С Коробочкина он не спускал глаз давно, подозревая его в низменных намерениях.
— Мою мать он тоже убил?
Полковник Судаков насторожился.
— Почему ты думаешь, что твою мать кто-то убил?
Глюк обескураженно пожал плечами.
— Я вспомнил, как стоял над ее гробом. Потом наклонился и поцеловал ее в лоб. Он был влажным от пота…
— Мертвые не потеют! — отрезал Брокгауз.
— Может, мама не была мертвой?
— Зачем же она лежала в гробу?
Беседы, конечно, вполне уместные на кладбище, но не над гробом другой покойницы.
11.
Когда гроб с телом Алевтины опустили в могилу, полковник Судаков заметил Ознобишина, неприкаянно стоявшего поодаль. Обычно похороны плохо действовали на душевнобольных. Обязательно кто‑нибудь прыгал в могилу, не выдержав манящей черноты вечности. Гробовщики не любили доставать оттуда сумасшедших. На этот случай запасливый Иннокентий Иванович прихватил для них из Воробьевки спирта.
Никто почему-то не последовал за покойницей.
— Как жизнь? — поинтересовался контрразведчик у доктора.
— Жизнь есть смерть, — хмуро откликнулся Ознобишин.
— Зачем же так мрачно! Смерть — есть жизнь! Что с Коробочкиным?
— Будет жить.
«Значит, умирать», — добавил про себя контрразведчик.
Сыщик очухался поддеревом. Башка гудела, как с перепоя. Игрек был жив. Сам Коробочкин, кажется, тоже. Значит, на этот раз хоронят не их.
— Что с ним случилось? — спросил Судаков у Иннокентия Ивановича, когда они отошли от могилы.
— Он не помнит. Ретроградная амнезия.
— Потом вспомнит?
— Вряд ли.
— А Игрек стал вспоминать.
Ознобишин оттаял:
— Да, да, я каждый день записываю в его истории болезни новые факты…
Полковник Судаков в задумчивости сложил губы трубочкой. Ознобишин отпрянул от него, чтоб тот его ненароком не поцеловал. Но чекист был далек от таких нежностей.
— Сегодня же дадите расписку о неразглашении.
Иннокентий Ивановича оскорбился.
— Врачебную тайну я и так не разглашаю!
— Речь идет о неразглашении государственной тайны!
Ознобишин обомлел.
— Я не владею государственной тайной!
Сергей Павлович заговорщицки подмигнул простаку.
— Что имеем — не храним, потерявши — плачем!
* * *
Слез на кладбище хватало. Где же еще душевнобольным пореветь вволю, не опасаясь укола в попу.
И без смеха, конечно, здесь не обходилось. Например, меланхолик Муха, на весь дурдом нагонявший мрак, ни с того ни с сего заржал конем.
— С ума сошел? — накинулись на него воробьевцы. — На кладбище плакать надо!
Пограничник окинул ортодоксов проникающим взглядом, будто видел содержимое их животов.
— Она здесь! — пограничник выказал неуместное ликование.
— Кто?
— Аля.
— Ее уже нет! — терпеливо пояснили умалишенному.
— Душа Алевтины! Она прилетела на похороны!
— Вырази ей наше соболезнование!
Не заметив сарказма, Муха с серьезным видом кивнул.
— Обязательно.
— Как она себя чувствует?
— У душ ничего не болит, — с обычным занудством принялся объяснять пограничник. — Живые говорят: «Душа болит» — в переносном смысле. Но первое время души новопреставленных чувствуют себя неуютно…
У лейтенанта Мухина не осталось слушателей, кроме Игрека.
— Душа Тины ничего не просила мне передать?
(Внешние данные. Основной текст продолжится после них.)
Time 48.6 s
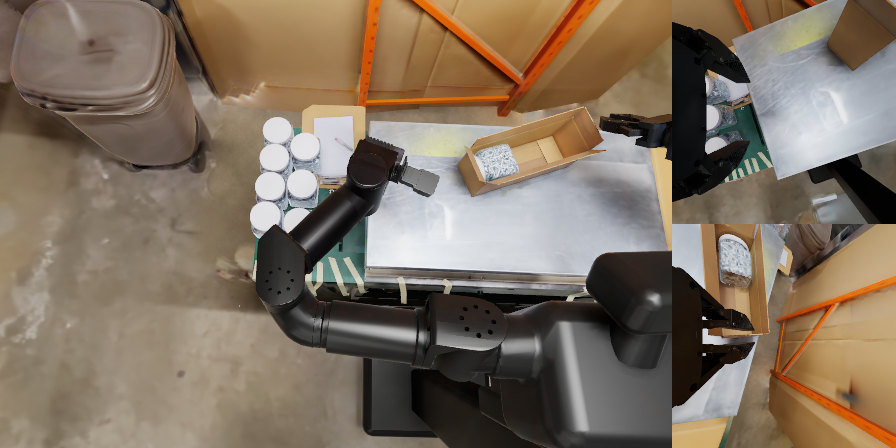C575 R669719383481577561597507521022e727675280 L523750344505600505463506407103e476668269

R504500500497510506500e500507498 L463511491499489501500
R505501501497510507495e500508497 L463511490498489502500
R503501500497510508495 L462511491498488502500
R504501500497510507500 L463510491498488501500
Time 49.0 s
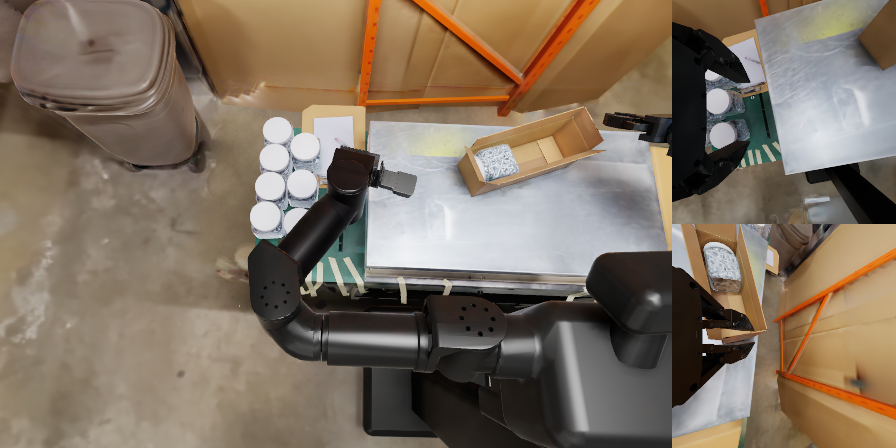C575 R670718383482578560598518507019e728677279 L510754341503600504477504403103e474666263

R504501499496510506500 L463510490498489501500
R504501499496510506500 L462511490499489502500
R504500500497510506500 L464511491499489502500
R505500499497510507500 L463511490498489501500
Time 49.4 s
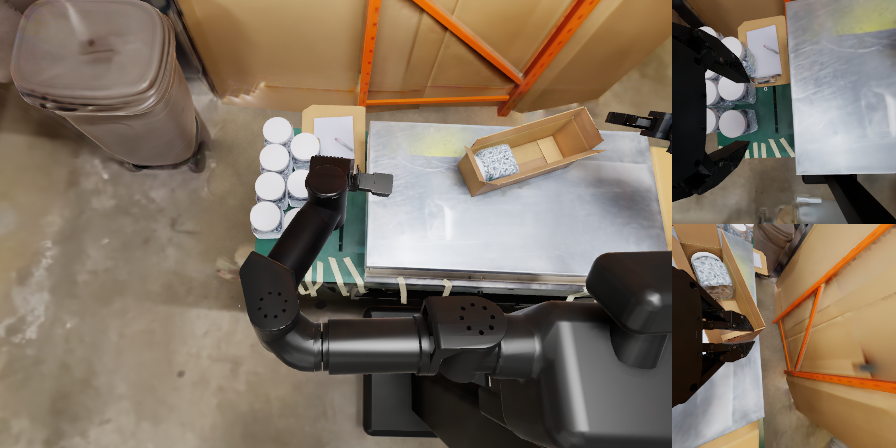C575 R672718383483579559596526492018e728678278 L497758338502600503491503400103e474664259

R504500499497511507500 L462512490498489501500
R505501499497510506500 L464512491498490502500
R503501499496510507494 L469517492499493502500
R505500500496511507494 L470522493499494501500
Вопрос Долговязого невольно подслушал доктор Ознобишин. Диагноз его (Игреку, конечно, а не Алевтине) был неутешителен.
— Душа Алевтины скорбит из‑за разлуки с тобой, — после глубокомысленного молчания проговорил Муха.
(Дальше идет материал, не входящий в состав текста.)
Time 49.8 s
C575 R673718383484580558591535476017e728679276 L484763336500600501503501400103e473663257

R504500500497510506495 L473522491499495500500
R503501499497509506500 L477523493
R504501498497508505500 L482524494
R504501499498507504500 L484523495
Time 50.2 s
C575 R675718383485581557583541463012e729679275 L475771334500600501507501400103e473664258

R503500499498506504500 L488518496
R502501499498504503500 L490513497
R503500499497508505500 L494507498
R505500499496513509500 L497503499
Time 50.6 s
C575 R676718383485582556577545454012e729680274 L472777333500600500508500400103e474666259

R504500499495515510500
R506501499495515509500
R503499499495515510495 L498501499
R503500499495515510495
— На том свете хорошее общество! Лучше, чем на этом! — Иннокентий Иванович попытался поддержать светский разговор, но больные его не замечали. Для них доктор был слишком здоровым.
— Она теперь любит тебя еще больше, чем прежде!
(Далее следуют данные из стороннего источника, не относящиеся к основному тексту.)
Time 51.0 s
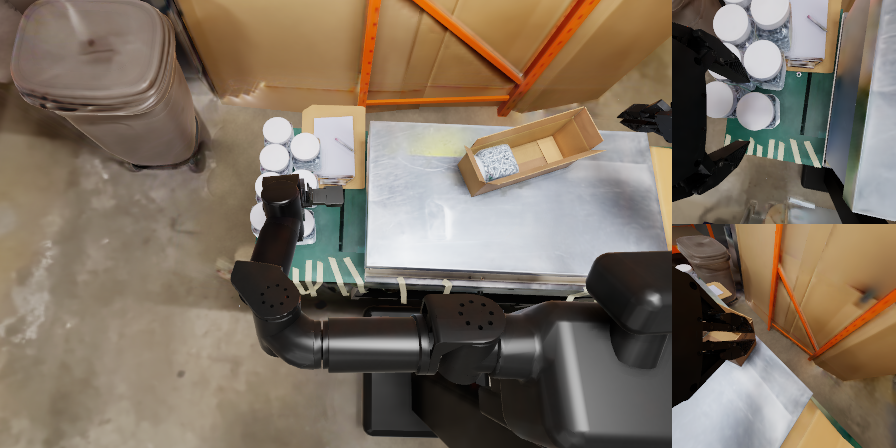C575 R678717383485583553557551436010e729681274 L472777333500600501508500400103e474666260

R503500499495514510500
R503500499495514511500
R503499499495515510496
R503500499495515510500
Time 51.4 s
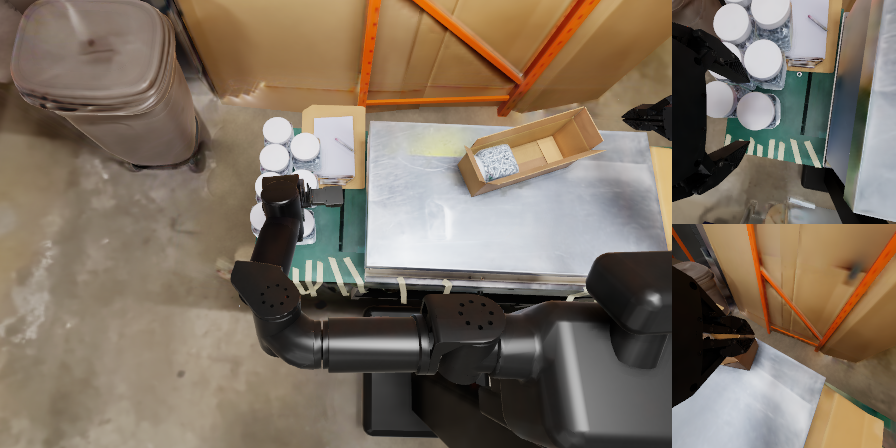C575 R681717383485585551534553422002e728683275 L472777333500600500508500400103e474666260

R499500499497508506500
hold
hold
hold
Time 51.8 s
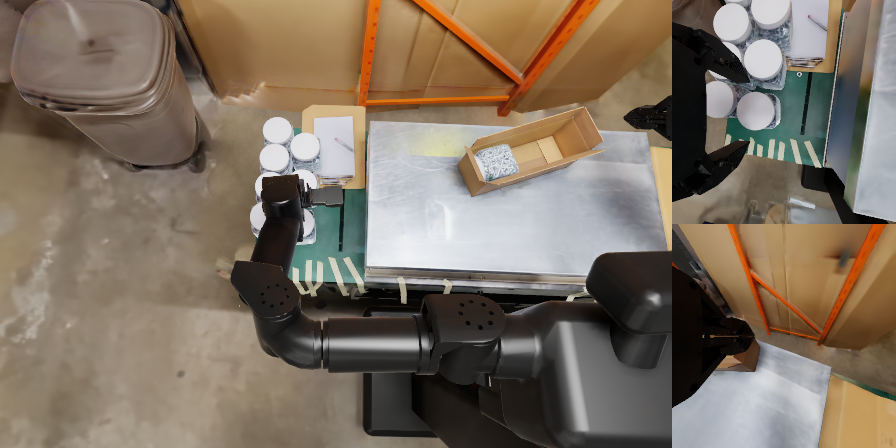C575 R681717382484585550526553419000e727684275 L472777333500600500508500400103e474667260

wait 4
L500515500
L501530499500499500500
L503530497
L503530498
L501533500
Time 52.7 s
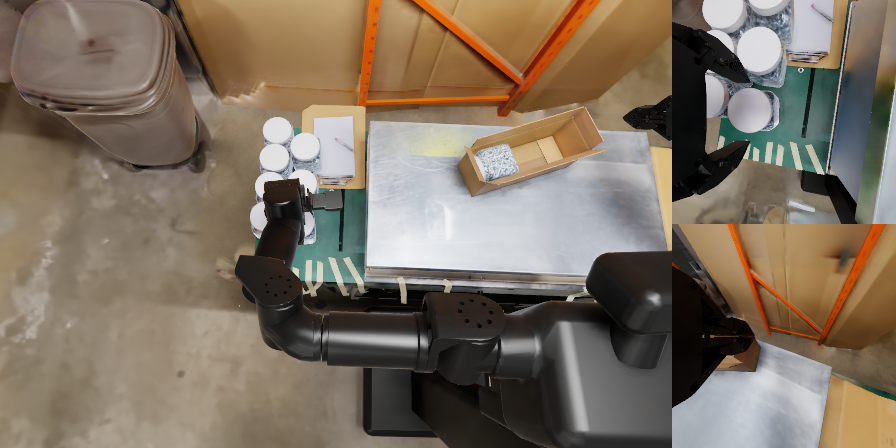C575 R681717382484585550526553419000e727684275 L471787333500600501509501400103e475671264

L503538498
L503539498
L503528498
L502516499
— Я тоже! — воскликнул Игрек с неуместной для места пребывания пылкостью.
Сумасшедший дом Ознобишин готов был терпеть на службе, но не на кладбище. Впрочем, в последнее время Иннокентий Иванович везде стал чувствовать себя на службе. Но там он был доктором, а во всех прочих местах — пациентом.
В гостях каждый норовил посмешить Иннокентия Ивановича старым анекдотом: «Чем наша страна отличается от дурдома? Там главврач нормальный». Слишком хорошо обыватели думали о психушках.
Надежды, возникшие у Ознобишина благодаря тому, что Игрек стал вспоминать разрозненные факты из своей жизни, умирали из‑за параноидальной серьезности, с которой глюк внимал бреду неизлечимого хроника Мухина.